The sneaky routing bug
We shipped it, it worked, everyone celebrated. Then we discovered certain URLs were returning the wrong markdown — content from a completely different page, served with a 200 status code.
Our markdown rewriting middleware was running before our redirect logic. When the markdown API couldn't find an exact file match for a path, it walked back segments until it found something. So /authkit/react/check-permissions silently became /authkit. The agent got the AuthKit overview, assumed it was the permissions docs, and generated code based on it.
One agent's response: "The WorkOS docs are frustratingly hard to scrape for this specific detail." Rude. But fair.
Reordering middleware so redirects resolve before markdown serving fixed it. The lesson stung, though: agents don't complain. They don't file support tickets. They quietly consume whatever you give them and try to make it work. Silent failures are the worst kind of failures.
LOL for LLMs.txt
Lots of folks have lots of opinions on LLMs.txt. It's a simple idea: generate a plain-text version of your entire site that agents can consume it without navigating links.
Are they useful? Are they a waste of time?
Here’s my opinion: someone is getting use of them. The effort to produce them is low, so we might as well just do it.
I know that’s not a terribly convincing argument. But, just like robots.txt, the system only works if we all agree to it. I can tell you that we get about 40 hits a day from OpenAI (because they have a descriptive User-Agent string!). If that means Codex users are getting the best information they can get from our docs, then by all means, it’s worth it to keep around. (Interestingly, we get about 60 hits a day from generic Mozilla/5.0... type strings. Either we have humans preferring a plain text version of our site, or some bot is trying to hide. WE SEE YOU.)
What we learned
After four PRs, a rewritten build pipeline, a new API route, an AST rendering pipeline, and one genuinely sneaky routing bug, here's what I keep coming back to:
Agents are your fastest-growing audience, and they're the easiest to disappoint. They can figure out your nav, but it’ll take time. They can't easily scroll around until they find what they need. They get one shot at the content you serve them, and if it's wrong or bloated or missing the parts that matter, the developer on the other end has a bad experience and blames your product and the agent.

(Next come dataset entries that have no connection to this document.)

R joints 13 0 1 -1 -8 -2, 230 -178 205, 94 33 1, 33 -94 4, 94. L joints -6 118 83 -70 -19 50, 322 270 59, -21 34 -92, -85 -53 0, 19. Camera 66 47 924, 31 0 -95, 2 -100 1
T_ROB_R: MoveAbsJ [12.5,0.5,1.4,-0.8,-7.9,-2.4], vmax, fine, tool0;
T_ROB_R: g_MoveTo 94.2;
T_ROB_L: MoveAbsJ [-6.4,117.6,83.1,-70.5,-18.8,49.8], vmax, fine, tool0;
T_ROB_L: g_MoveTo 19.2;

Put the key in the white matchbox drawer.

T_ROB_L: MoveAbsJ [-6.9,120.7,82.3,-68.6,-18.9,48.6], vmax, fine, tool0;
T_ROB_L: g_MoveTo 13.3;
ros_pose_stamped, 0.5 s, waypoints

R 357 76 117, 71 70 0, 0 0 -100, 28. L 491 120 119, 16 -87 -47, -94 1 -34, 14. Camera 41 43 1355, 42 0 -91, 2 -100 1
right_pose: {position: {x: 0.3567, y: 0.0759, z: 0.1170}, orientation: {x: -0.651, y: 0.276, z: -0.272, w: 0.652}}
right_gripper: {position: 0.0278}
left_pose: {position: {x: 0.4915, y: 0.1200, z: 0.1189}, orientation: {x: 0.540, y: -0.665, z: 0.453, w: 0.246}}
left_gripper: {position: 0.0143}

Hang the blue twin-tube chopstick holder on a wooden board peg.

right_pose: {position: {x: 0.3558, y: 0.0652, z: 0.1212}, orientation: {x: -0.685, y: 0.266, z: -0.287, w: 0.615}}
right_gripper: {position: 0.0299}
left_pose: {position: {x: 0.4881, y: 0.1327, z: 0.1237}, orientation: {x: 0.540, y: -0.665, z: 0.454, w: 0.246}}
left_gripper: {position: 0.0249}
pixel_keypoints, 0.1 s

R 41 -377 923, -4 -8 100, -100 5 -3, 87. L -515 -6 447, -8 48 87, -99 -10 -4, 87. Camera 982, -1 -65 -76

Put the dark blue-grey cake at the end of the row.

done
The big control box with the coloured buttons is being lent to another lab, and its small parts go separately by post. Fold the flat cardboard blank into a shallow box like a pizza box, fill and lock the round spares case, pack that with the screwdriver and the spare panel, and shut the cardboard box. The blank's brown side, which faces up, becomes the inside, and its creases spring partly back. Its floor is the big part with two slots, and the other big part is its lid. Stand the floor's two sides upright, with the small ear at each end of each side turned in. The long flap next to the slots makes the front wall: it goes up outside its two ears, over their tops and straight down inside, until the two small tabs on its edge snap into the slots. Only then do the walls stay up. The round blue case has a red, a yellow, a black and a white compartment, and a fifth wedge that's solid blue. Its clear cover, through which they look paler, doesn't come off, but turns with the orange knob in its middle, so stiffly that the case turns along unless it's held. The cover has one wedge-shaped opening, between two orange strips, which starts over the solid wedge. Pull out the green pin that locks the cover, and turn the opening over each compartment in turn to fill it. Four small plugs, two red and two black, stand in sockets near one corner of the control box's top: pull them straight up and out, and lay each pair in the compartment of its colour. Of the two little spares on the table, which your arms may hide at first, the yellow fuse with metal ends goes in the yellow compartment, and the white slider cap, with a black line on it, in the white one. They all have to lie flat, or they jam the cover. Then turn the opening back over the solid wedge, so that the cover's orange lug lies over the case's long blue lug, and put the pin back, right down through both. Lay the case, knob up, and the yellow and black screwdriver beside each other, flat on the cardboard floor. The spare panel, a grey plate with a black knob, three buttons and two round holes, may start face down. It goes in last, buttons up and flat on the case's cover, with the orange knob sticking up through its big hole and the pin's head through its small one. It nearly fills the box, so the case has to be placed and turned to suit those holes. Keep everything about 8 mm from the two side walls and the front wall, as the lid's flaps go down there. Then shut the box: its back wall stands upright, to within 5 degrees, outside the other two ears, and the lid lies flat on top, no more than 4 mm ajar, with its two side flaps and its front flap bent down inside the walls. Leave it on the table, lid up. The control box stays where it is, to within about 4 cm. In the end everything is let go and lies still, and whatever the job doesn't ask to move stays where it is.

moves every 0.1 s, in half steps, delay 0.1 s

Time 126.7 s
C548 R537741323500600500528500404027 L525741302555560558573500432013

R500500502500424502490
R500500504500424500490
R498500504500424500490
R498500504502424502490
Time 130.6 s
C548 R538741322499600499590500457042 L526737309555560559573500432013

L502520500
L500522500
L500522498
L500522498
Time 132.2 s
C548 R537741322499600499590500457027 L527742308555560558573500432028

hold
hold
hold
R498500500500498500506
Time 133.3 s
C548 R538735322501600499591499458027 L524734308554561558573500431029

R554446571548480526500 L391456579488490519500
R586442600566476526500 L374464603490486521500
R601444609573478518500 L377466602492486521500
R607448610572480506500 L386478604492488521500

Start with a corpus, then go dynamic. llms.txt is a decent starting point to prove you can turn your site into plain text, but content negotiation gives you the ability to serve stack-specific content, render data from live sources, and adapt as your docs evolve.

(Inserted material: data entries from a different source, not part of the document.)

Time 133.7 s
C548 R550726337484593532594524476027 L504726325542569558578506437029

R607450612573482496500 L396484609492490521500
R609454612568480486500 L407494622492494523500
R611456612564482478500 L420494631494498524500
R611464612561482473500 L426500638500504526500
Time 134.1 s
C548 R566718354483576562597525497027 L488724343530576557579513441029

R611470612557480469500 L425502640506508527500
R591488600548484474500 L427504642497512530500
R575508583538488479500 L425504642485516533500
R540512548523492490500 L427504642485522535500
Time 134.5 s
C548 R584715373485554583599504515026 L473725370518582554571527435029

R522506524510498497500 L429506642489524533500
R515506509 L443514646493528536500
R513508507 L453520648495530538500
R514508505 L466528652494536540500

Your components are invisible to agents. If you have important data locked up in interactive components, you need a strategy for decomposing that content into markdown.
Test with curl. If something looks wrong to an agent, it’s easy to verify yourself with a quick curl -H 'Accept: text/plain' .

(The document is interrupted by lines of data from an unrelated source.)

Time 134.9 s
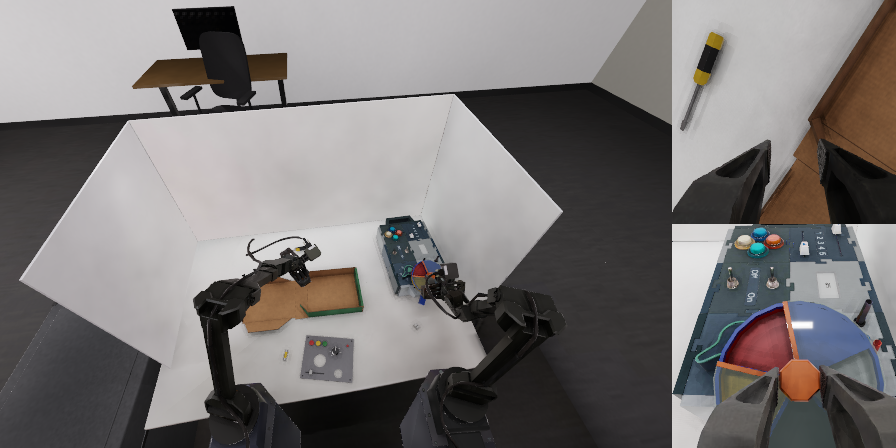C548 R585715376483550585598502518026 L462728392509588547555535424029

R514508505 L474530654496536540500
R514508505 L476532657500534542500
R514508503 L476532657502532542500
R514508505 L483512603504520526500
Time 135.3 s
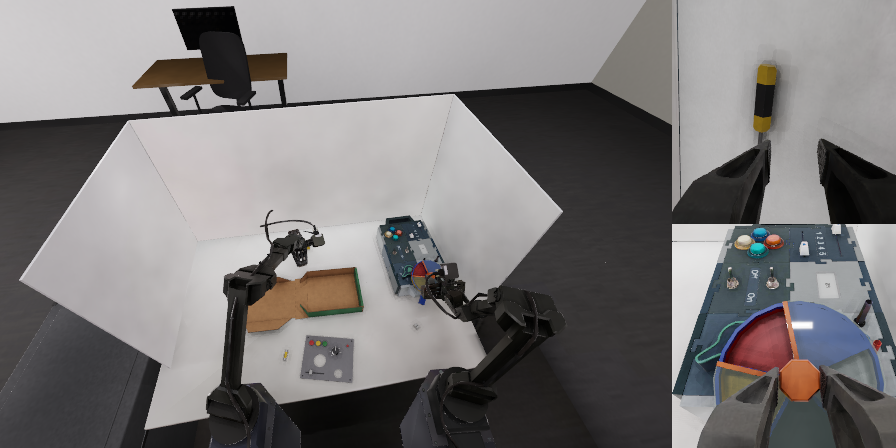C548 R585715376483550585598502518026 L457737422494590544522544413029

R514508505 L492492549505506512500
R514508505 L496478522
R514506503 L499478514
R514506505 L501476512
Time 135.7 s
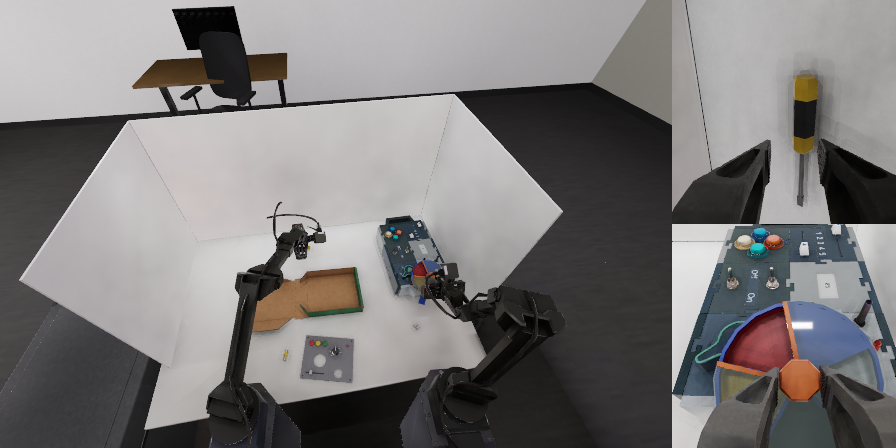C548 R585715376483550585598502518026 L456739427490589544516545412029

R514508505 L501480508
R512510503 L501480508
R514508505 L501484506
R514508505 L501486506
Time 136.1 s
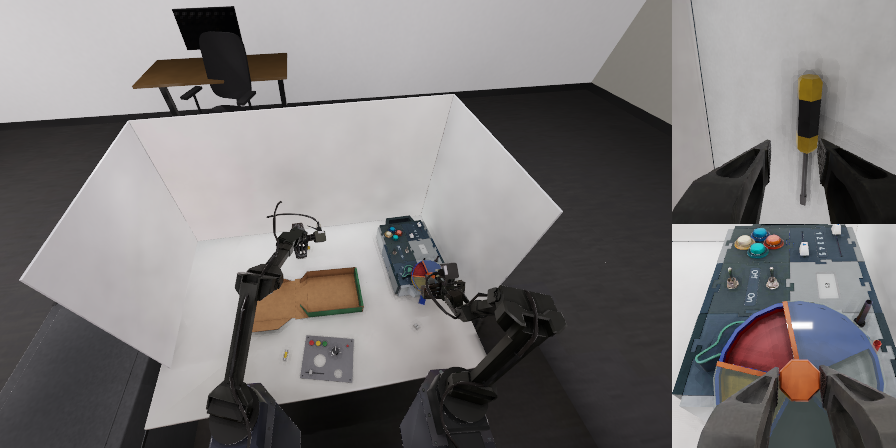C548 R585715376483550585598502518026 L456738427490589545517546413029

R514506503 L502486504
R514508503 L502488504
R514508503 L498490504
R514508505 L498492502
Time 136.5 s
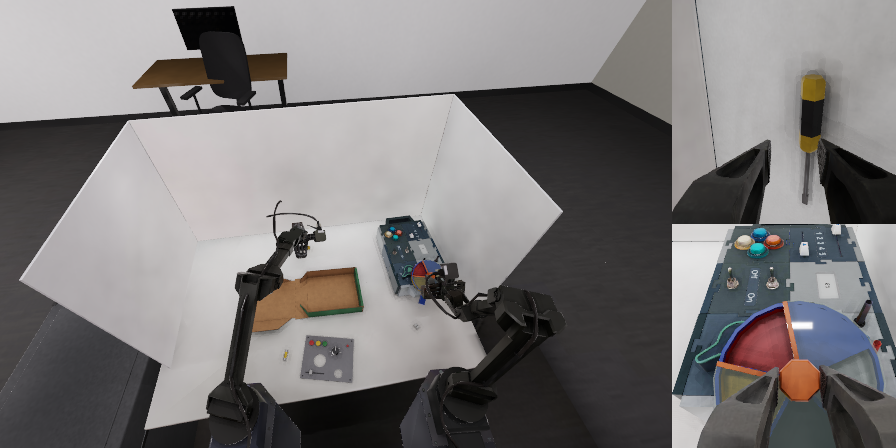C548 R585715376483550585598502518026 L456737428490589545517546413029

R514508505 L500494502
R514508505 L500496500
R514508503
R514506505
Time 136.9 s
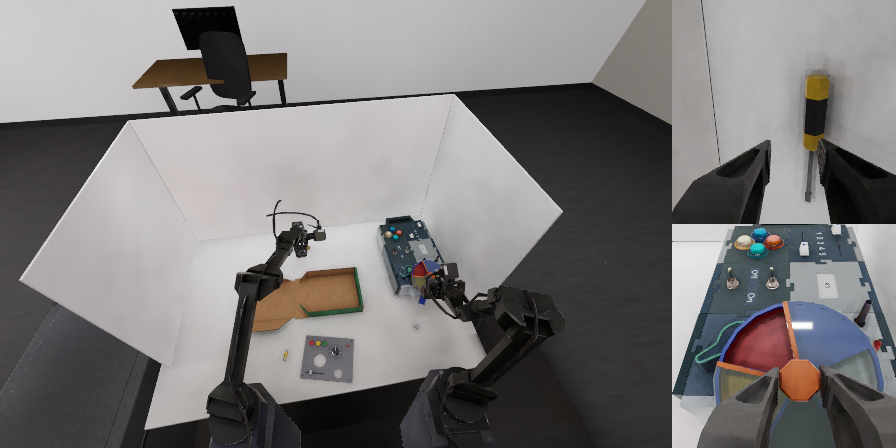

Find out how your users use agents. This is an obvious step, but often difficult to actually do. Fortunately, WorkOS creates a shared Slack channel with every customer, so we get direct feedback from them whenever issues arise. Our quick response times ensures that our customers tell us any time they see anything funky (thanks again, Sola!), so that any agent mishaps are resolved ASAP.
This is an evolving problem. Six months from now, agents will probably behave differently. The goal isn't to build the perfect agent-optimization system — it's building the awareness that your docs serve two audiences now, and both of them deserve a good experience.
The web has always been about serving the right content to the right client — mobile devices, screen readers, slow connections. Agents are just the latest client we need to care about. Making your docs work better for agents makes them work better for everyone. It turns out that when you strip away all the chrome and just serve the words, you find out pretty quickly whether those words are actually any good.